Contoh dari malpraktek perdata, misalnya seorang dokter yang melakukan operasi ternyata
meninggalkan sisa perban didalam tubuh si pasien. Setelah diketahui bahwa ada perban
yang tertinggal kemudian dilakukan operasi kedua untuk mengambil perban yang tertinggal
tersebut.
Dalam hal ini kesalahan yang dilakukan oleh dokter dapat diperbaiki dan tidak menimbulkan
akibat negatif yang berkepanjangan terhadap pasien.
Universitas Sumatera Utara
2) Malpraktek Pidana
Malpraktek pidana terjadi apabila pasien meninggal dunia atau mengalami cacat akibat
tenaga kesehatan kurang hati-hati. Atau kurang cermat dalam melakukan upaya perawatan
terhadap pasien yang meninggal dunia atau cacat tersebut. Malpraktek pidana ada tiga
bentuk yaitu:
a. Malpraktek pidana karena kesengajaan(intensional), misalnya pada
kasus aborsi tanpa insikasi medis, tidak melakukan pertolongan pada kasus gawat padahal
diketahui bahwa tidak ada orang lain yang bisa menolong, serta memberikan surat
keterangan yang tidak benar.
b. Malpraktek pidana karena kecerobohan (recklessness), misalnya melakukan tindakan
yang tidak lege artis atau tidak sesuai dengan standar profesi serta melakukan tindakan
tanpa disertai persetujuan tindakan medis.

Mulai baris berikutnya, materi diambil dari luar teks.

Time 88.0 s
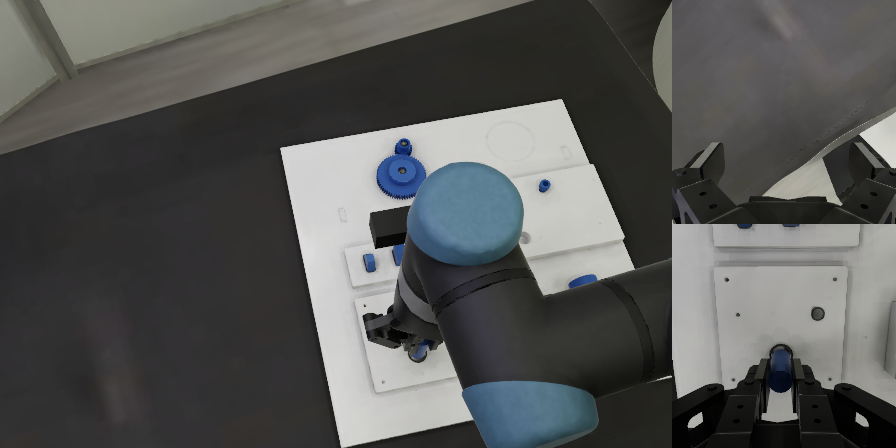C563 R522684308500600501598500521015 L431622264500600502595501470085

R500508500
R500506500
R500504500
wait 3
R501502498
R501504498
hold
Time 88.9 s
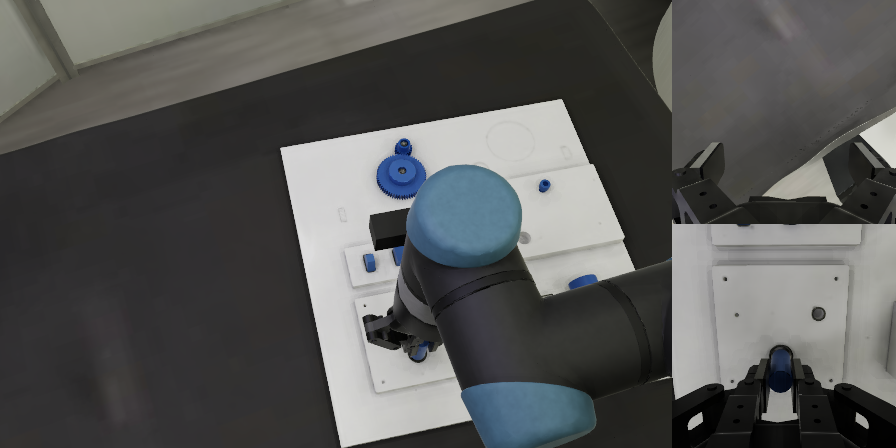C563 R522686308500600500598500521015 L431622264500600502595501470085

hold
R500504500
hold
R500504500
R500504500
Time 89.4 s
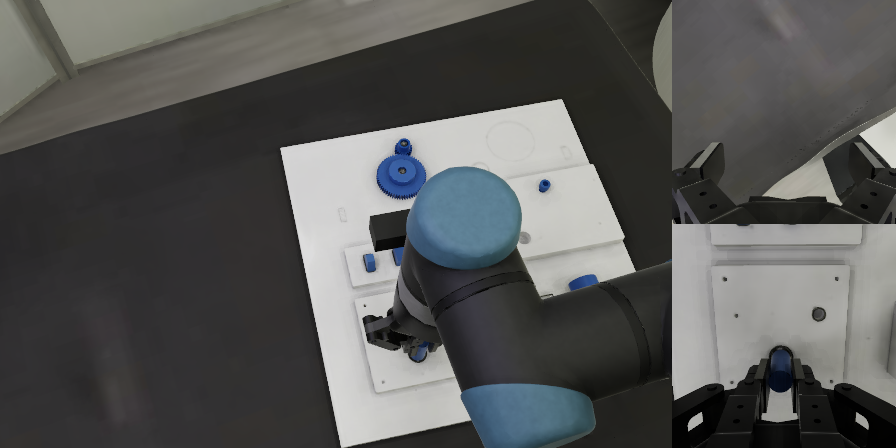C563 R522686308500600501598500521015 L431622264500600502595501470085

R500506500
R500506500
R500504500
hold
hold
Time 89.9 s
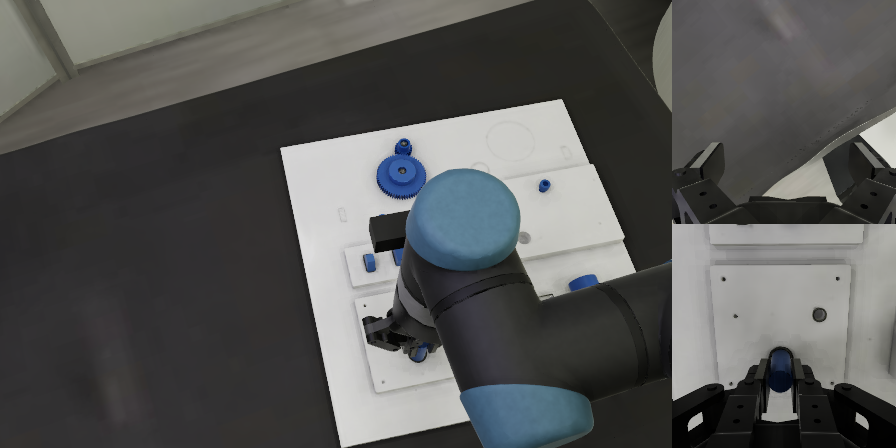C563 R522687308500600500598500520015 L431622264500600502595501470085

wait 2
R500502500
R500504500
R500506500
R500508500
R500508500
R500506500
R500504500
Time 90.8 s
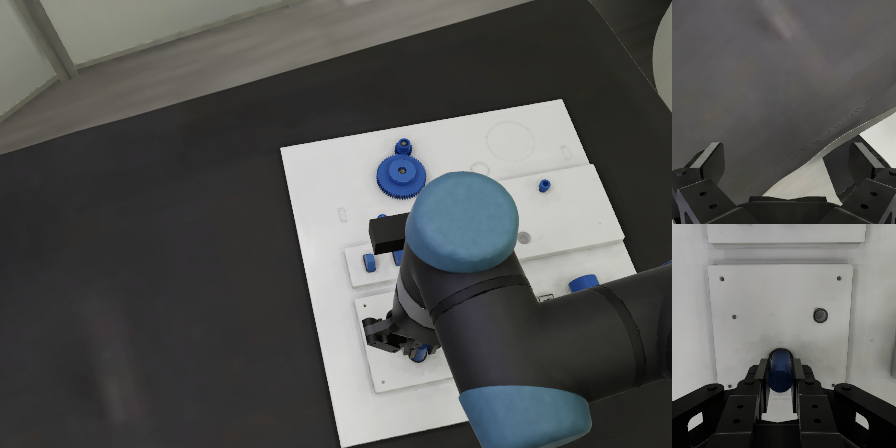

c. Malpraktek pidana karena kealpaan (negligence), misalnya terjadi cacat atau kematian
pada pasien sebagai akibat tindakan tenaga kesehatan yang kurang hati-hati.

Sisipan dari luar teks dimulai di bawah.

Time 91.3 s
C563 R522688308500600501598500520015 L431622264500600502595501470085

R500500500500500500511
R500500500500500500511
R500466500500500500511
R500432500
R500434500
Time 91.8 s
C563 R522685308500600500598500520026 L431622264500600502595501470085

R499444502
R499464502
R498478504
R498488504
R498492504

3) Malpraktek Administratif
Malpraktek administrastif terjadi apabila tenaga kesehatan
melakukan pelanggaran terhadap hukum administrasi negara yang berlaku, misalnya
menjalankan praktek bidan tanpa lisensi atau izin praktek, melakukan tindakan yang tidak
sesuai dengan lisensi atau izinnya, menjalankan praktek dengan izin yang sudah kadaluarsa,
dan menjalankan praktek tanpa membuat catatan medik.